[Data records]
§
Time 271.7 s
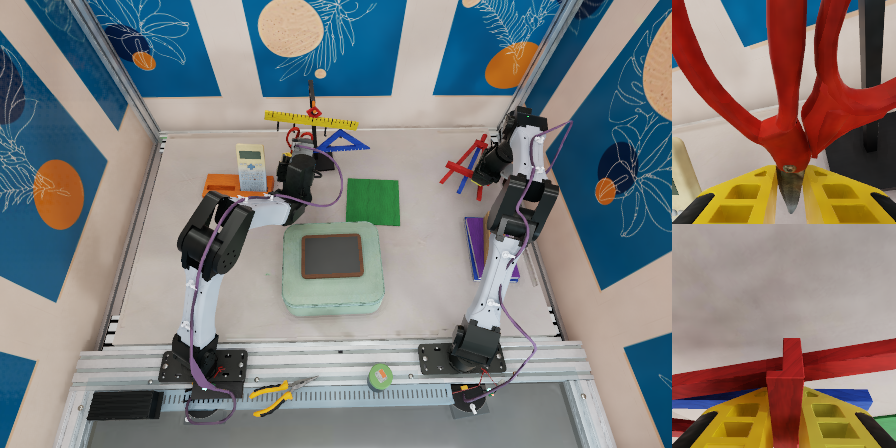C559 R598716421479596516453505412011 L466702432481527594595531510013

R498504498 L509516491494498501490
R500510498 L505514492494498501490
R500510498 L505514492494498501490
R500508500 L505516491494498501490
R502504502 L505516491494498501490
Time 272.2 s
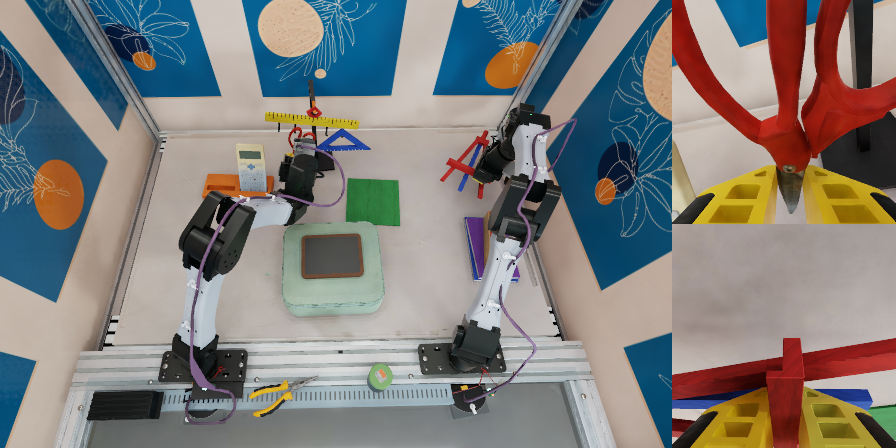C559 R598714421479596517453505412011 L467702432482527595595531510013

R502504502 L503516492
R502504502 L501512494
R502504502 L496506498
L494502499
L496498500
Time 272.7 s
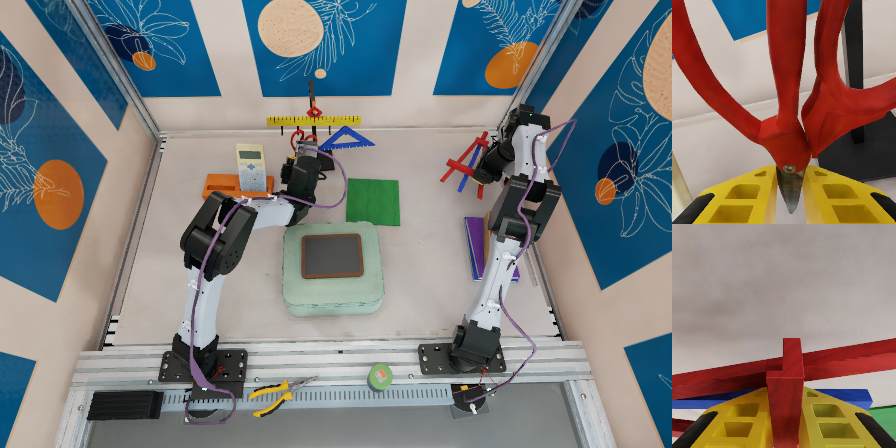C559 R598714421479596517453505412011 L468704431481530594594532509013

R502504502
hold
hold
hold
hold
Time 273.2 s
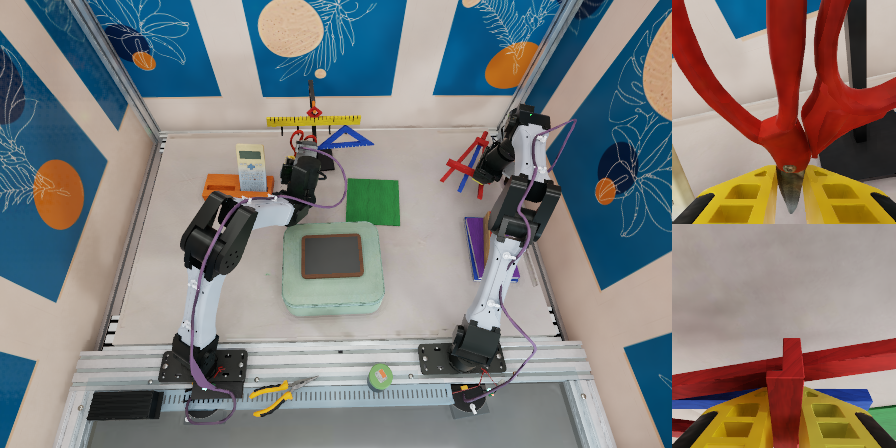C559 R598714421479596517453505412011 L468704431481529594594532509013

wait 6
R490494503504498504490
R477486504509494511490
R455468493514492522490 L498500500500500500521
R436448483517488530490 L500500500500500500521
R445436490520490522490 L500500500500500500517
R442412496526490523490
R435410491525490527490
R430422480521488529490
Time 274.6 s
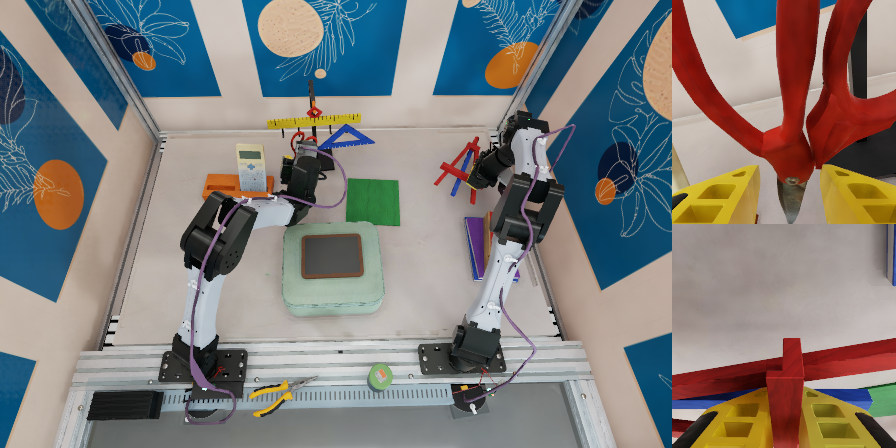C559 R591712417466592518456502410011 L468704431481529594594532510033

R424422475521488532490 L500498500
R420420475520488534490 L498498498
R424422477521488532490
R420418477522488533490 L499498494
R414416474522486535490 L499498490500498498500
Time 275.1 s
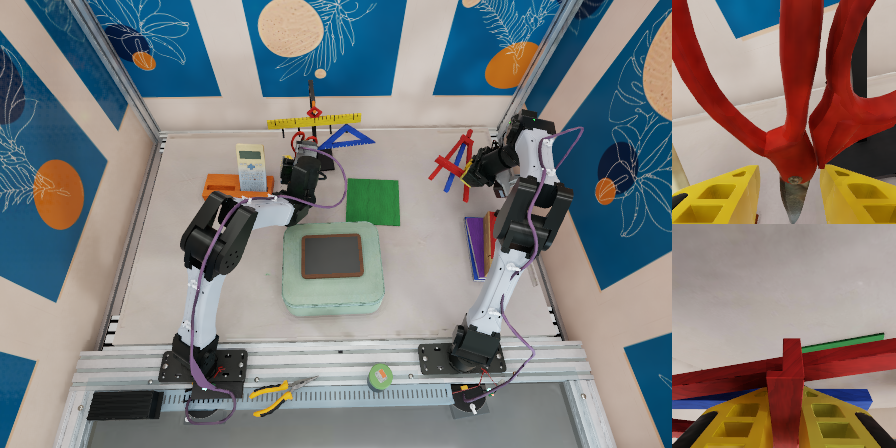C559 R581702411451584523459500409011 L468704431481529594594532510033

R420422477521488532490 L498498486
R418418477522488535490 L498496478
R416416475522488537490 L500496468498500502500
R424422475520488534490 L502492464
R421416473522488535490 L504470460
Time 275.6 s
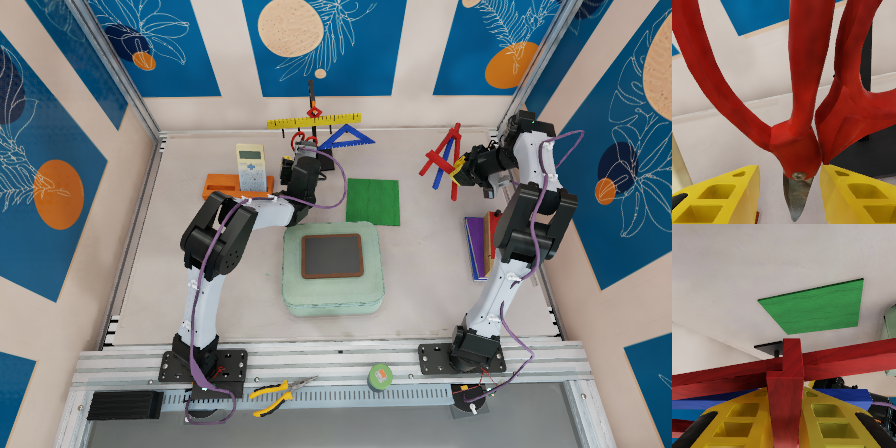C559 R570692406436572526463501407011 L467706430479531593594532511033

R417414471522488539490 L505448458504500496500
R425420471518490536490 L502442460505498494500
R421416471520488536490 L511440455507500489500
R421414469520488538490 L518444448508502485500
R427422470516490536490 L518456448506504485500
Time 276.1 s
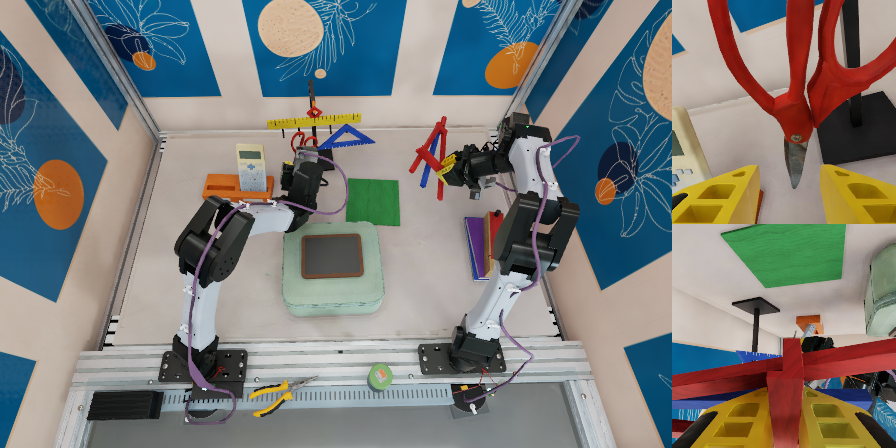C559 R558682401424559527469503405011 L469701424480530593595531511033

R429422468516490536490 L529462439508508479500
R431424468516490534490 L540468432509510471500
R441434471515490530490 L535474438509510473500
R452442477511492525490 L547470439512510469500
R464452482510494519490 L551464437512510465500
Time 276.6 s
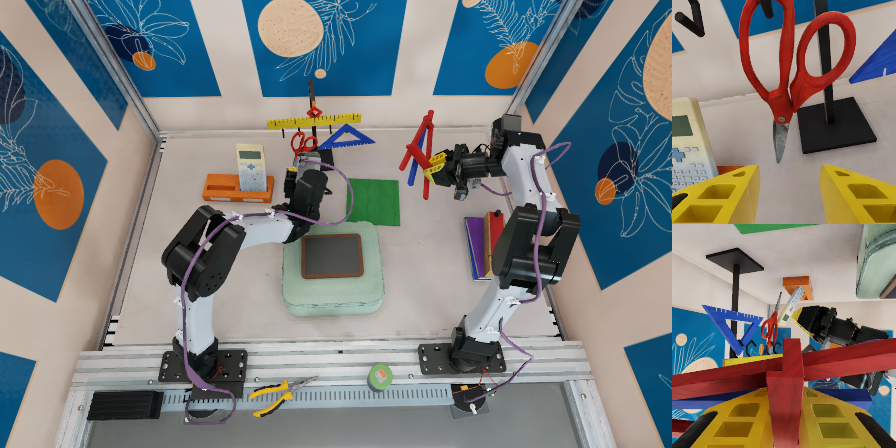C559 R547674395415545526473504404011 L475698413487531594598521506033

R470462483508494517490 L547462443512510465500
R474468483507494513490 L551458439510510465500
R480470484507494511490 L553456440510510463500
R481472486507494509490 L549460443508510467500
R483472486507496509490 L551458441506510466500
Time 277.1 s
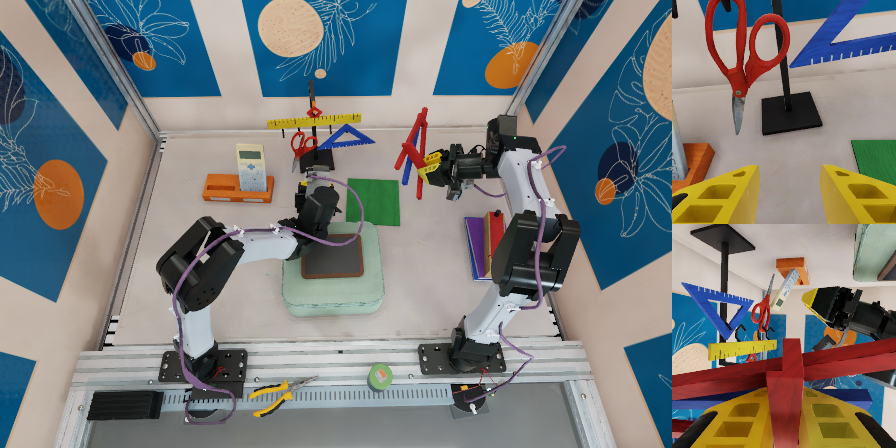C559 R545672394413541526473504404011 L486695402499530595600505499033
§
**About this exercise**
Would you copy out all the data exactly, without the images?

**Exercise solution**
Time 271.7 s
C559 R598716421479596516453505412011 L466702432481527594595531510013

R498504498 L509516491494498501490
R500510498 L505514492494498501490
R500510498 L505514492494498501490
R500508500 L505516491494498501490
R502504502 L505516491494498501490
Time 272.2 s
C559 R598714421479596517453505412011 L467702432482527595595531510013

R502504502 L503516492
R502504502 L501512494
R502504502 L496506498
L494502499
L496498500
Time 272.7 s
C559 R598714421479596517453505412011 L468704431481530594594532509013

R502504502
hold
hold
hold
hold
Time 273.2 s
C559 R598714421479596517453505412011 L468704431481529594594532509013

wait 6
R490494503504498504490
R477486504509494511490
R455468493514492522490 L498500500500500500521
R436448483517488530490 L500500500500500500521
R445436490520490522490 L500500500500500500517
R442412496526490523490
R435410491525490527490
R430422480521488529490
Time 274.6 s
C559 R591712417466592518456502410011 L468704431481529594594532510033

R424422475521488532490 L500498500
R420420475520488534490 L498498498
R424422477521488532490
R420418477522488533490 L499498494
R414416474522486535490 L499498490500498498500
Time 275.1 s
C559 R581702411451584523459500409011 L468704431481529594594532510033

R420422477521488532490 L498498486
R418418477522488535490 L498496478
R416416475522488537490 L500496468498500502500
R424422475520488534490 L502492464
R421416473522488535490 L504470460
Time 275.6 s
C559 R570692406436572526463501407011 L467706430479531593594532511033

R417414471522488539490 L505448458504500496500
R425420471518490536490 L502442460505498494500
R421416471520488536490 L511440455507500489500
R421414469520488538490 L518444448508502485500
R427422470516490536490 L518456448506504485500
Time 276.1 s
C559 R558682401424559527469503405011 L469701424480530593595531511033

R429422468516490536490 L529462439508508479500
R431424468516490534490 L540468432509510471500
R441434471515490530490 L535474438509510473500
R452442477511492525490 L547470439512510469500
R464452482510494519490 L551464437512510465500
Time 276.6 s
C559 R547674395415545526473504404011 L475698413487531594598521506033

R470462483508494517490 L547462443512510465500
R474468483507494513490 L551458439510510465500
R480470484507494511490 L553456440510510463500
R481472486507494509490 L549460443508510467500
R483472486507496509490 L551458441506510466500
Time 277.1 s
C559 R545672394413541526473504404011 L486695402499530595600505499033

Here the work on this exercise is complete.